Más allá de la fresa: implicaciones para la agricultura del futuro
Las aplicaciones potenciales de este método van mucho más allá del estudio de la fresa. El trigo, el algodón y la caña de azúcar son poliploides con historias evolutivas igualmente complejas, y una identificación más precisa de sus subgenomas podría mejorar la anotación de genes, el mapeo de caracteres agronómicos y los estudios genómicos comparativos.

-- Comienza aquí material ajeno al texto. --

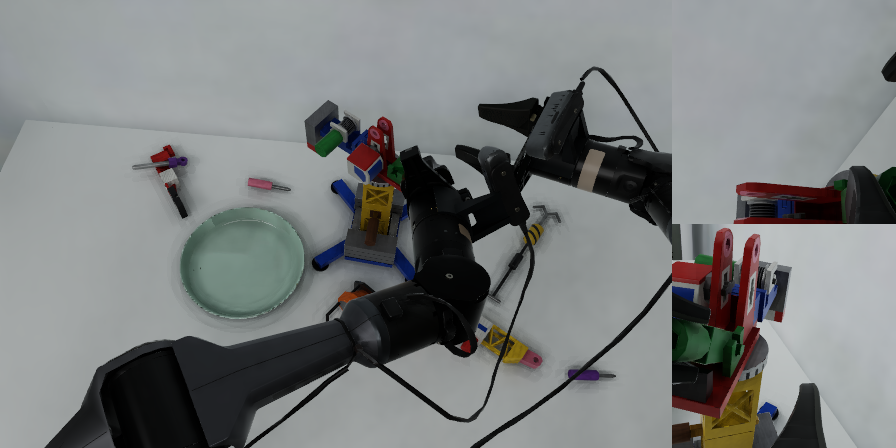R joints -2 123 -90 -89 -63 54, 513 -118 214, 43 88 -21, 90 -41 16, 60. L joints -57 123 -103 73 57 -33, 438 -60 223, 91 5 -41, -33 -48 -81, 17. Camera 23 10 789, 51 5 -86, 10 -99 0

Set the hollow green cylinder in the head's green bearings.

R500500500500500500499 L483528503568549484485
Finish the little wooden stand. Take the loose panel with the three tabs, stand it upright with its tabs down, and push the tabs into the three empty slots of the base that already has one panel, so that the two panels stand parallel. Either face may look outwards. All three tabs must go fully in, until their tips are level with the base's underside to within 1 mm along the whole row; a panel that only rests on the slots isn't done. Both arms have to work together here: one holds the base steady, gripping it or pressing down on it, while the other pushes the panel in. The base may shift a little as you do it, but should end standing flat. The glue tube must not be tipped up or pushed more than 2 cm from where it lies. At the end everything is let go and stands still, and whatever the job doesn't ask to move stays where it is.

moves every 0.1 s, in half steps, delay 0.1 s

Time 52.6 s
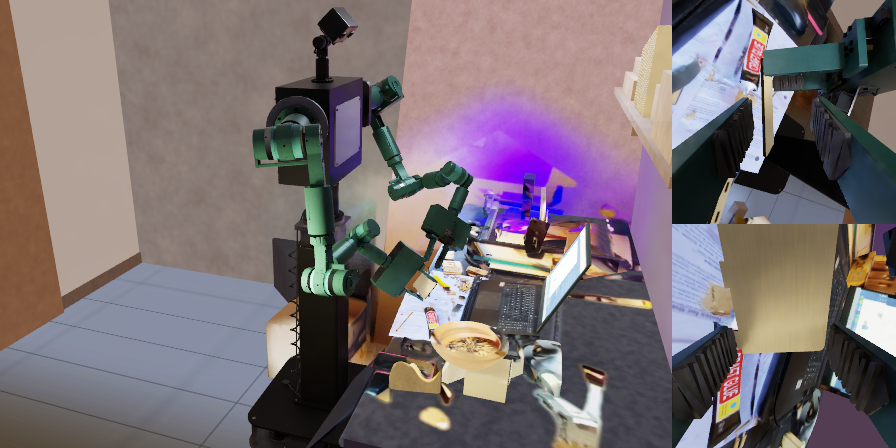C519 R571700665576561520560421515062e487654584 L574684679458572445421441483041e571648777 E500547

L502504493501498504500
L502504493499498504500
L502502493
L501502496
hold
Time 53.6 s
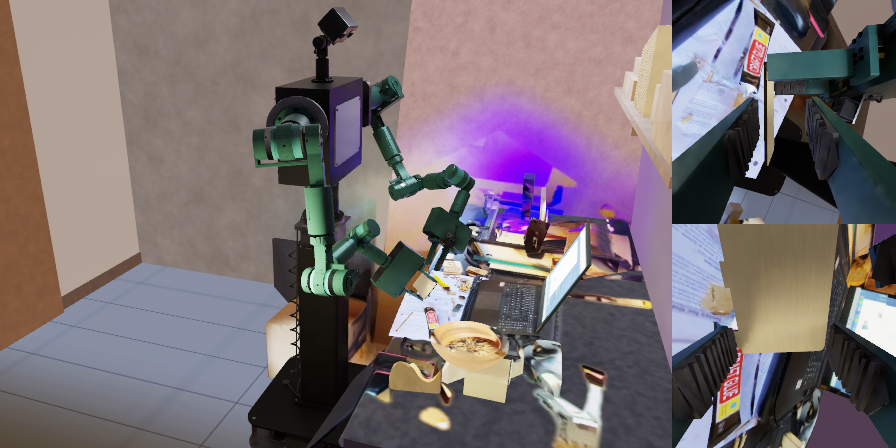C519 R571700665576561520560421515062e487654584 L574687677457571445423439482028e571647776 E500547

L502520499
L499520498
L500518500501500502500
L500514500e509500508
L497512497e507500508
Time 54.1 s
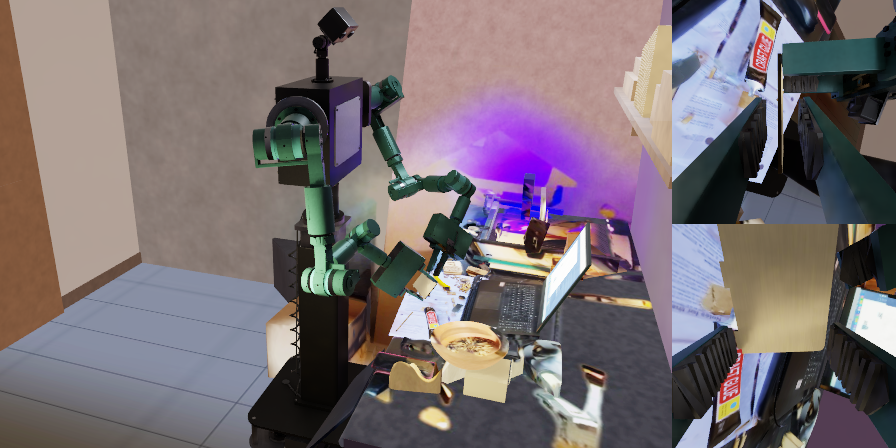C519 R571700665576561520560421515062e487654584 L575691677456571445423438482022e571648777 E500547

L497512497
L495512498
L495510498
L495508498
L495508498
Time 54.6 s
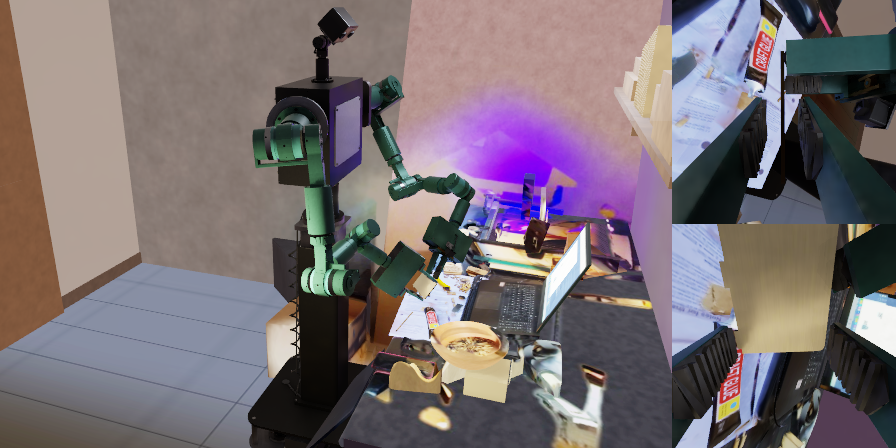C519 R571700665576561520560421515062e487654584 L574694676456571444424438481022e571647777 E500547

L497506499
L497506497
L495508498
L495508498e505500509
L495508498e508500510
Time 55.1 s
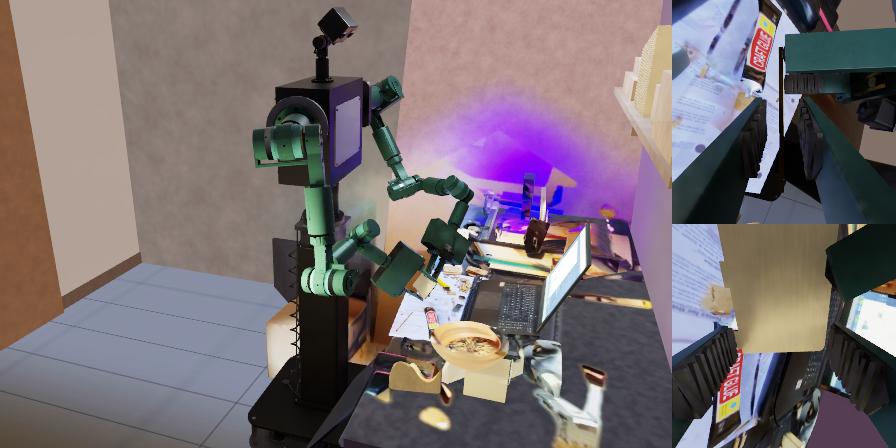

Esos avances tienen consecuencias prácticas. Programas de mejora vegetal de precisión podrían beneficiarse directamente de un conocimiento más detallado del origen de cada región del genoma, apoyando además la adaptación de cultivos a condiciones climáticas cambiantes, un objetivo cada vez más urgente.
El marco abre posibilidades para investigar otros organismos poliploides complejos. Al conectar la biología evolutiva con la investigación agrícola aplicada, este tipo de herramientas podría transformar la forma en que entendemos y mejoramos los cultivos que alimentan al mundo. Lo que comenzó como un rompecabezas con piezas desaparecidas empieza, por fin, a tomar forma.